Sylvie on the other hand fends off Kenny’s initial advances, reminding
him things have changed, even though she works as a waitress in a risqué strip
club for Moroccan owner Khalid (Rachid El Ghazaoui). This announcement shows signs of racial
contempt, as the alpha-male Kenny still sees Khalid as a punk kid unworthy to
hold an outranking position, though obviously jealous he maintains any kind of
existing relationship with his former girl.

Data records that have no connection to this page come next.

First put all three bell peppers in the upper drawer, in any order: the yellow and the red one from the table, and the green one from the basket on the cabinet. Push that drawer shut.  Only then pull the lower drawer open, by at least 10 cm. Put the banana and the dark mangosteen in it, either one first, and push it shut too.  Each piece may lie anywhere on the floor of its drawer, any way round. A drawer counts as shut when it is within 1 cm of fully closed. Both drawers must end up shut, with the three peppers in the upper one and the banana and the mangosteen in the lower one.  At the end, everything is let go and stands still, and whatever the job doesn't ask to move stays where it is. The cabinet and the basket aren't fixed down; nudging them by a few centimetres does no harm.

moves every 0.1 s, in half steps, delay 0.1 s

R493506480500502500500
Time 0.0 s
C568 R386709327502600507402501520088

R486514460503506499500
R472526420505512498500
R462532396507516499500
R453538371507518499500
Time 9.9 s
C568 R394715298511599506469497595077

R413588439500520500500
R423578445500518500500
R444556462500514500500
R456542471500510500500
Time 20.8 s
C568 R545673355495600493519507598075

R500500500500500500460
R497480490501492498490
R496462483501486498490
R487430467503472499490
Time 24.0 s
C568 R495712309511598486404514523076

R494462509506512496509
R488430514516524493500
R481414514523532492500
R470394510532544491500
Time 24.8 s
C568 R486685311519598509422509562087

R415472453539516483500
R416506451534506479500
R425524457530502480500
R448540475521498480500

As the boys rehash old times under their mother’s roof (Viviane de
Muynck), an all-too-familiar reminder of Jackie Weaver in Animal
Kingdom, Kenny is already exhibiting out of control and abusive behavior,
but the more mild-mannered brother seems to think he still has influence,
though he is constantly ignored as Kenny simply violates all rules of conduct,
getting in all manner of mischief, including a well-choreographed fight scene
inside an activated car wash that gets them both fired from the job, a reminder
of what a destructive force his brother really is. Dave has to invent a lie, creating a
girlfriend that doesn’t exist, which greenlights Kenny’s desires to go after
Sylvie, even after she decisively shuts him down and refuses to answer his
phone calls, where building tension comes to a head when he visits her on the
job, getting a little too close for comfort while dissing Khalid, ridiculing
him in front of his patrons while drinking too much, getting high on drugs,
being out of control and just generally running amok. When he breaks into one of Sylvie’s recovery
meetings, just generally being an abusive ass, all bets are off, as the story
only spirals downward from there.
When Kenny meets Dave in an underground garage with a dead
body in the trunk, both are pulled into an amoral morass that leads only to
hellish consequences, like an involuntary journey into Dante’s Inferno, as there’s only one place to
dispose of bodies, apparently, and that’s the Ardennes, a rugged terrain of
dense forests and hidden rivers, a popular locale for hunters, so it’s an
interesting intersection of natural beauty and guns, while also a place the two
brothers fondly remember visiting as kids, perhaps one of the few happy
memories they both share. But this is a
distinctly different occasion, where the force of Kenny’s criminal acts has
pulled his brother into the same toxic wasteland, where they sit around in a
bar waiting to meet with Stef. Of
course, it’s never as easy as that, as they’re only being sized up by a
zealously closed-minded community that instantly recognizes strangers in their
midst and has an inherent mistrust. When
someone other than Stef arrives, a giant hulk of a man dressed as a woman,
named Joyce (Sam Louwyck), the atmosphere immediately turns creepy beyond
description, like a turn into a dark alley with no way out. Both brothers are out of their element and
out of their league, as Stef, Jan Bijvoet from Borgman
(2013) and as the European intruder into the Amazonian forest in 2015
Top Ten List #8 Embrace of the Serpent (El abrazo de la serpiente) , seen
earlier in the film as Kenny’s cellmate in prison, turns out to be a barbaric
psychopathic who, by contrast, makes Kenny look like a boy scout. Crudely disposing of body parts for sport, his
particular specialty is played for laughs, as he has such a good time doing it,
yet he maintains a folksy, down home style, exhibiting little to no emotion,
but his beady little eyes seem demonic, capable of just about anything. His über masculinity maintains control
through utter calm, though the hatefully misogynistic dialogue coming out of
his mouth permeates danger, where the tension rises accordingly. Of course, nothing goes as planned, but
instead falls off the rails, turning into an apocalyptic vision of hell on
earth, as if Pandora’s Box has been opened and all the demons unleashed. It’s a bit preposterous, unintentionally
humorous in its hubris, and indescribably contrived, designed to raise
eyebrows, yet exists in a hollow universe of emptiness, where there’s little
character development, no attachment to any of the less than appealing
characters, so let them have at it. At
the end of the day, none of it means anything, but it’s viciously conceived, most
of it in dimly lit space, with an element of testosterone eye candy.